Belasan eks aktivis 1998 demo memperingati darurat militer di Aceh
Pemberlakuan DM di Aceh dinilai telah banyak melahirkan pelanggaran HAM.
Belasan mantan aktivis 1998 menggelar aksi di Simpang Lima, Banda Aceh, Kamis (19/5). Aksi ini untuk mengingatkan kembali bahwa hari ini merupakan penetapan Aceh masuk fase Darurat Militer (DM), yang sudah berlalu selama 13 tahun.
Selain berorasi, peserta aksi yang mayoritas mantan aktivis 1998 yang sudah bekerja di berbagai profesi membawa poster dan spanduk. Aksi ini juga sempat menyita perhatian warga yang sedang melintas di jalur adat lalu lintas ini.
Semua orator pada aksi ini menyebutkan, pemberlakuan DM di Aceh telah banyak terjadi pelanggaran Hak Asasi Manusia (HAM). Terutama yang banyak menjadi korban adalah perempuan dan anak-anak.

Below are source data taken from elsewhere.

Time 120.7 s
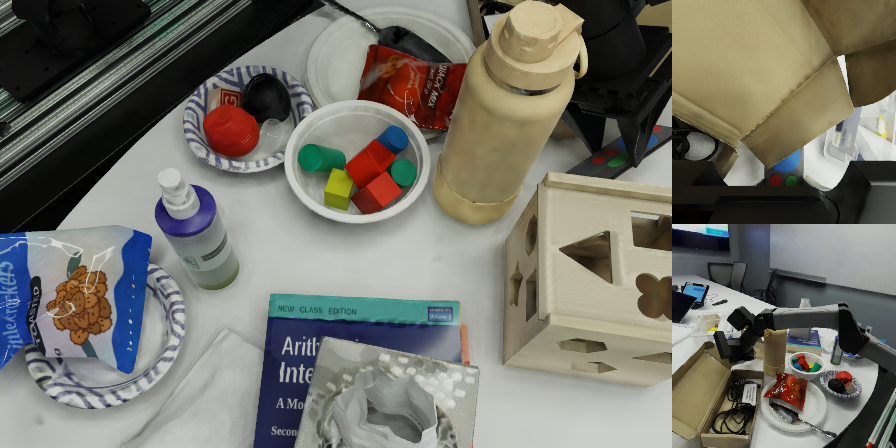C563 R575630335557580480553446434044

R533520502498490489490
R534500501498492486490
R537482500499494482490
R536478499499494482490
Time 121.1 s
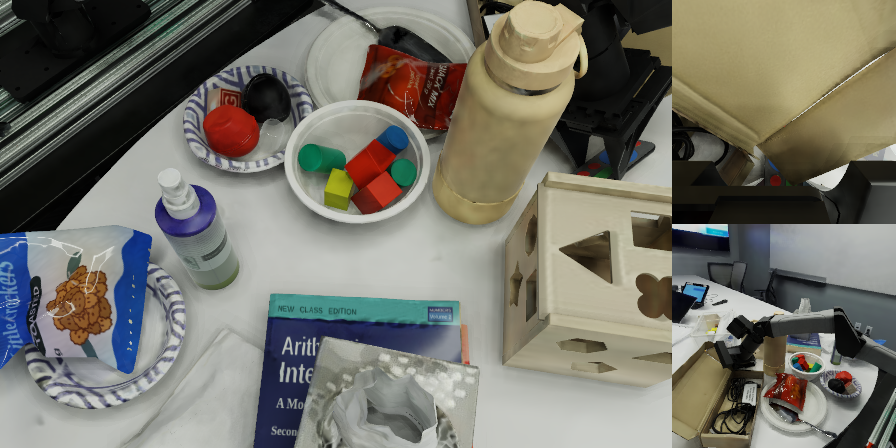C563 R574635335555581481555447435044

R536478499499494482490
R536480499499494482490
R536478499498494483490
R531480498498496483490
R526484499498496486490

Setelah diberlakukan DM tepatnya 19 Mei 2003 oleh Presiden Megawati Soekarnoputri selama 6 bulan, ada 30 ribu TNI dan 12 ribu polisi dikirim ke Aceh masa itu. Sedangkan penguasa DM di Aceh kala itu diserahkan kepada Panglima Kodam Iskandar Muda.
Kemudian penguasa DM di Aceh memberlakukan penggunaan Kartu Tanda Penduduk (KTP) baru. KTP baru tersebut kemudian lebih dikenal dengan sebutan KTP Merah Putih, yang ukurannya enam kali lebih besar dari KTP biasa. Pada KTP Merah Putih juga dituliskan Pancasila.
Diberlakukan KTP Merah Putih untuk masyarakat Aceh saat itu untuk memudahkan membedakan pemberontak Gerakan Aceh Merdeka (GAM), dengan masyarakat sipil biasa. KTP Merah Putih yang ukuran tak muat dalam dompet itu pun harus dibawakan ke mana pun oleh warga Aceh saat itu.
KTP Merah Putih pun saat itu menjadi 'nyawa kedua' bagi rakyat Aceh. Karena bila KTP tersebut tertinggal di rumah atau tidak memiliki, maka nyawa seseorang tak akan bisa selamat dan aparat negara langsung beranggapan itu adalah pemberontak.
Tak hanya itu, selama DM beberapa camat di kecamatan yang masuk dalam garis merah digantikan dengan oleh militer. Biasanya kecamatan camatnya dari militer, karena masuk dalam wilayah rawan terhadap pemberontakan.
Selain itu, beberapa organisasi masyarakat sipil diperintahkan untuk berhenti beroperasi dan bahkan ada yang diminta meninggalkan Aceh. Serta aktivitas media pun ikut diseleksi pemberitaan oleh penguasa DM saat itu. Penguasa DM melarang pemberitaan dari pihak kelompok GAM.
Koordinator aksi, Hendra Sahputra mengatakan, akibat penerapan DM di Aceh telah terjadi berbagai pelanggaran HAM di Aceh. Penyiksaan, pembunuhan, penghilangan orang secara paksa, pelecehan seksual dan bahkan pemerkosaan.
"Bahkan ada penangkapan tanpa proses hukum dan ini terus terjadi saat DM masih berlaku di Aceh," kata Hendra Sahputra yang akrap disapa Hendara Lawhan.
KontraS Aceh mencatat sejak tahun 1989 hingga 2005 ada 204 kasus pelanggaran HAM besar terjadi di Aceh. Data tersebut, kata mantan aktivis Solidaritas Mahasiswa untuk Rakyat (SMUR) Aceh, sudah dilakukan verifikasi oleh KontraS Aceh.
Menurut Koordiantor KontraS Aceh, kasus pelanggaran HAM berat itu terjadi di beberapa tempat di Aceh. Seperti tragedi Simpang KKA yang banyak memakan korban jiwa dari masyarakat sipil, tragedi Titue Arakundo, Aceh Timur dan sejumlah tragedi besar lainnya.
"Ini penting untuk segera dilakukan pembentukan pengadilan HAM di Aceh untuk membongkar pelanggaran HAM di Aceh yang pernah terjadi. Karena penting menuntaskan kisah masa lalu, agar ke depan tidak kembali terjadi," tutupnya.